The good thing is, because there really hasn’t been anything to worry about, brain hasn’t been able to hang this anxiety on any specific worry. Meaning, no spiralling thoughts, just the physical sensation. So it was pretty easy to recognise what was happening, and say soothing things to myself, and trust (sort of) that with a little time I’d override that programming. And I’m pleased to say this has been happening. So that’s nice.

Also been musing on basic things that I find hard to believe: my own adulthood. The fact that kids indubitably grow. This latter one is something that I was absolutely incapable of believing in C’s babyhood; it seemed like an incontrovertible fact that I was condemned to be no more than a baby life support system for, well, ever. More recently, it’s come as quite a surprise to realise I understand why people say “they grow so fast”. I mean. They DON’T. Except when they do, and with C on the brink of adolescence and M entering that golden zone of being an easy(ish) big kid but not yet a stroppy teenager, I can definitely imagine the next few years slipping away. I feel like this is when it gets to be fun, when we can really do interesting things together, and I know how crap we are at actually getting around to doing the fun things. So, whoops in advance, I guess.

And adulthood, well. I know that everybody feels like they’re just faking, of course. It still seems, though, that Armin and I have been particularly late in growing up. There is something about moving country (twice) that sets you back on those milestones – like buying a house – and definitely something about having kids without a well-organised work life that sets you back in your career. And both of those things have at times weighed on me pretty heavily. So of course now there’s a great satisfaction in feeling that I have ticked the boxes; but also a bit of counterweight “took you long enough”. And does it matter? Well, no. Not really. But at times I look at my life and wonder why I never got round to doing the things I supposedly wanted to do so badly, like travelling. I am quite amazingly undertravelled, for someone who’s lived in three countries. After 20 years in Europe there’s not much excuse for that. …Well, there is, or at least there are reasons. To do with timing (having a scarcity of either time, or money, or both, at different life stages) and family (we have so bloody many of them in so many places, and there has so often been pressure to visit them that we’ve not had much chance to go anywhere else). But still, if you really wanted to, you would, wouldn’t you? So how is it that I’ve never managed to be adult enough to Go Places? I mean, everybody else does…

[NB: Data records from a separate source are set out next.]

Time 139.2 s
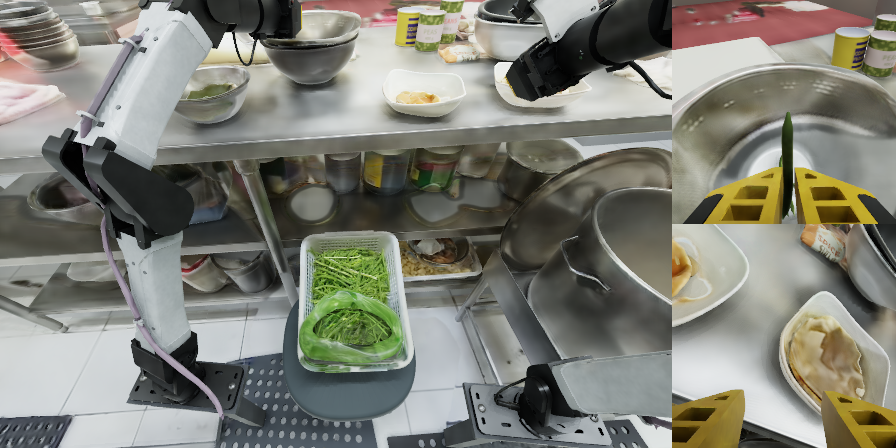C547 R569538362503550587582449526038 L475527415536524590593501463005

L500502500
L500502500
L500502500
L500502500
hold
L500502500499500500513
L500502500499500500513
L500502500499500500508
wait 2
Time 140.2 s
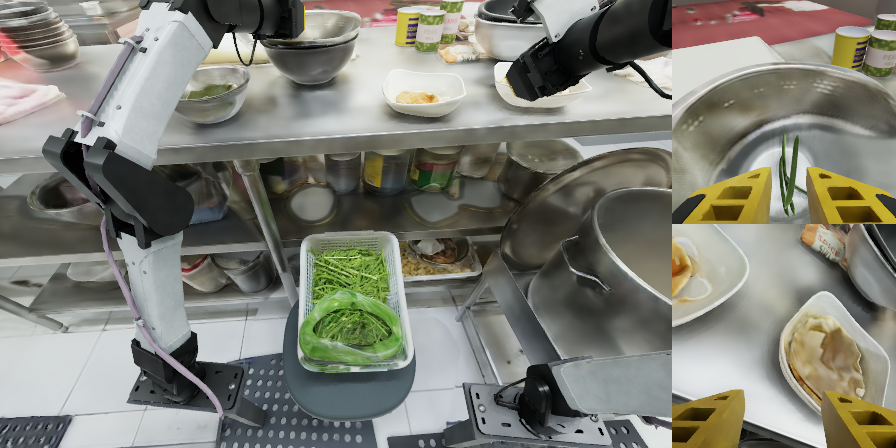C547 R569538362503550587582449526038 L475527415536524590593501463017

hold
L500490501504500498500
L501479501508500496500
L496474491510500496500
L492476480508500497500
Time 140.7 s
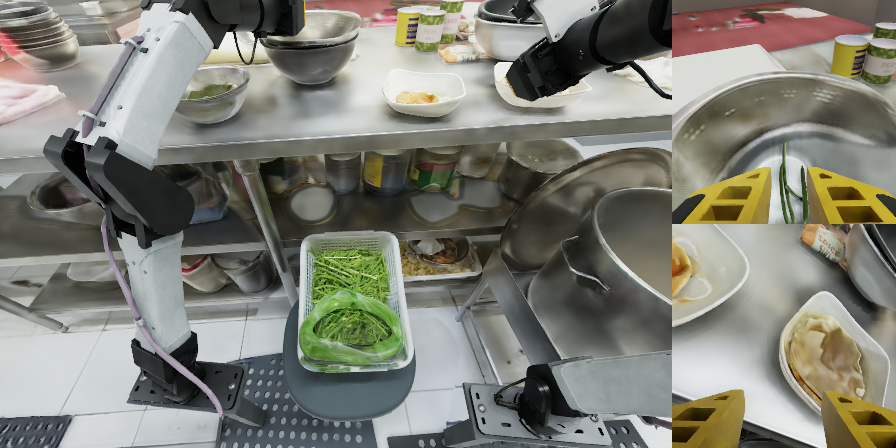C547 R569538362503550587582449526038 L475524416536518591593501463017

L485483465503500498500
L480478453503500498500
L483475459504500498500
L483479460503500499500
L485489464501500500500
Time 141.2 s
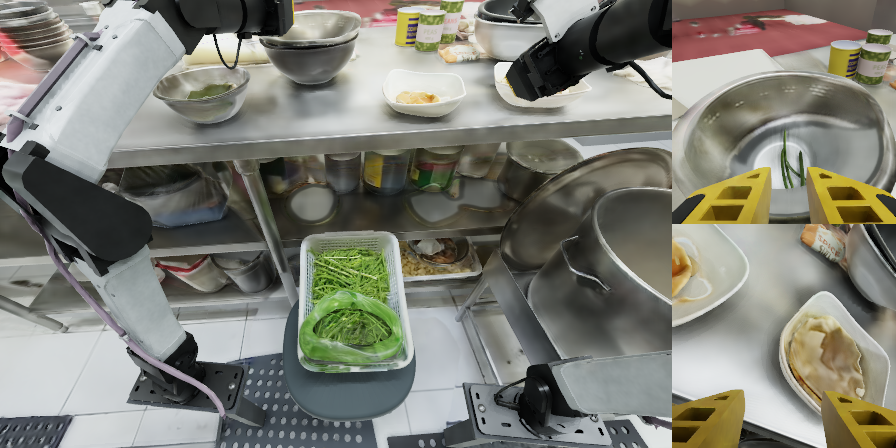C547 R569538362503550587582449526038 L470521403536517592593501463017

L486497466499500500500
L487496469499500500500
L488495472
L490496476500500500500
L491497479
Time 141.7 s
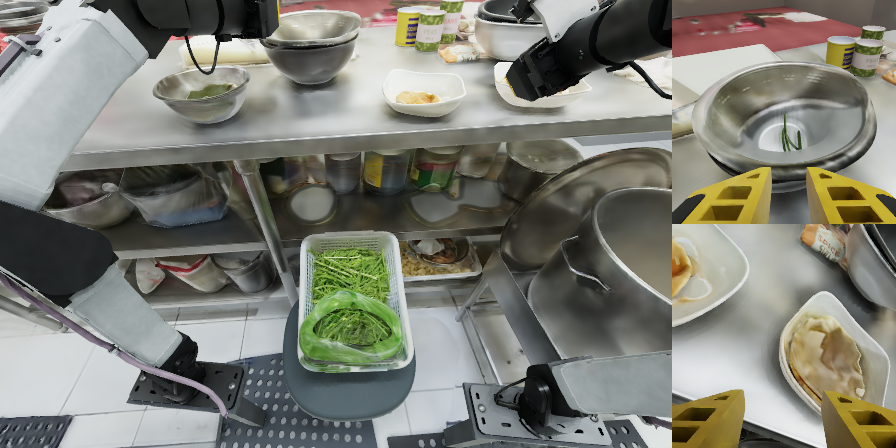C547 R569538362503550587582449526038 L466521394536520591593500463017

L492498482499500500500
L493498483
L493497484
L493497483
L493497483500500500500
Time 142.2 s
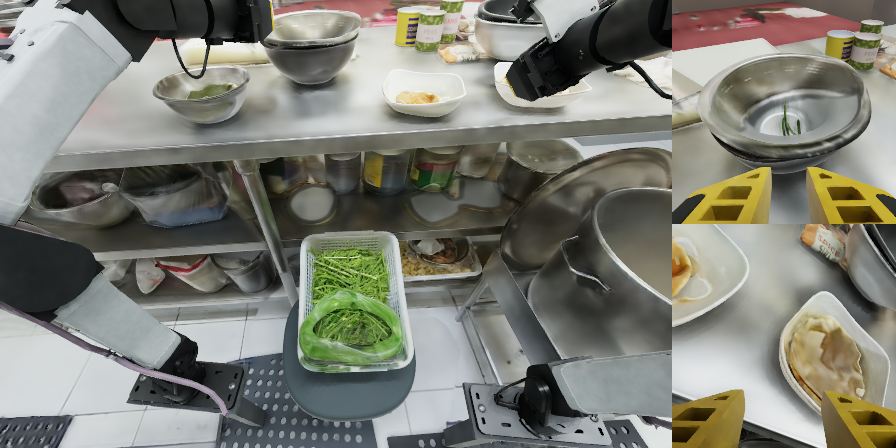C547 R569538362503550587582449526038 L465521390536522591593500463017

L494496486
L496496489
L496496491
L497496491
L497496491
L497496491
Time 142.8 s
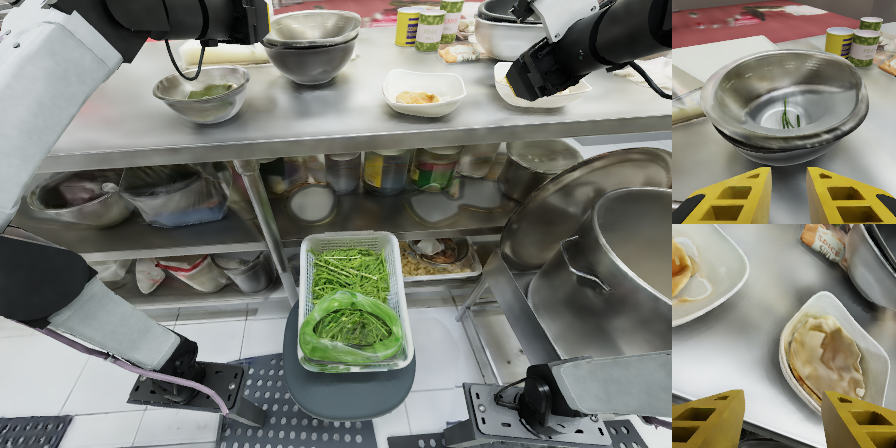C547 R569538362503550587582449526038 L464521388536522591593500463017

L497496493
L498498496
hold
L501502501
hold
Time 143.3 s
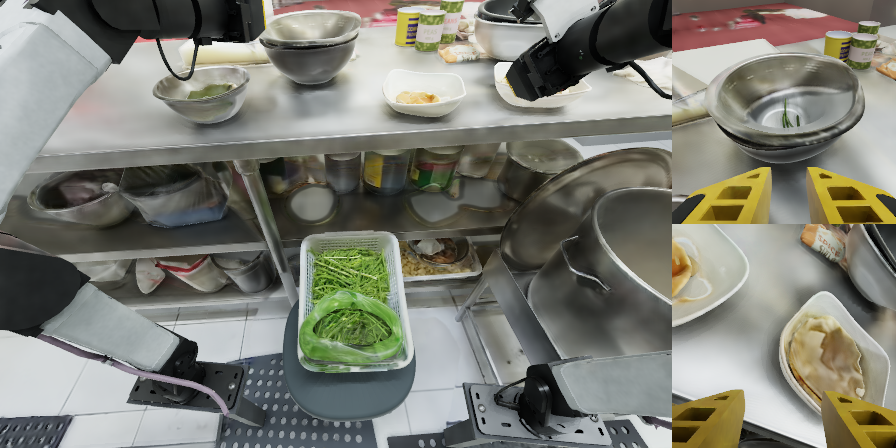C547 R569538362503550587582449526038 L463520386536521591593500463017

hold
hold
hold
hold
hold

I may have screwed things up a bit in this department by failing to establish the travel habit for so long that I’ve entirely overshot the “adult enough to Go Places” stage and fallen right into “too old to have the energy to go anywhere”. Travel is after all pretty damn exhausting, isn’t it. Especially with kids. And especially if you’re wrestling with eco guilt over getting on a plane. (Nobody else seems to worry about that but I really do.) So I am really quite worried that I might just never end up going anywhere. That doesn’t seem very nice, though. Give me a little time to work it out.

Remember that part about how we’re crap at getting around to the fun stuff? Uh oh.

PS: Wednesday is the new Monday, because Monday and Tuesday are working days. This is a little distressing to me because the blog has been so much a part of my weekend housekeeping – wrapping the week up in a tidy bow and preparing for the next one. But hey. Times change.

One thought on “You gotta have faith

  1. Scary thought on ” “they grow so fast”.
    At Barbara’s wedding, I was thinking along those lines. “In the blink of an eye, they’re gone”.
    Next thought:
    “In the blink of another eye, you’re gone”.

    Stopped thinking. Enjoy the moment.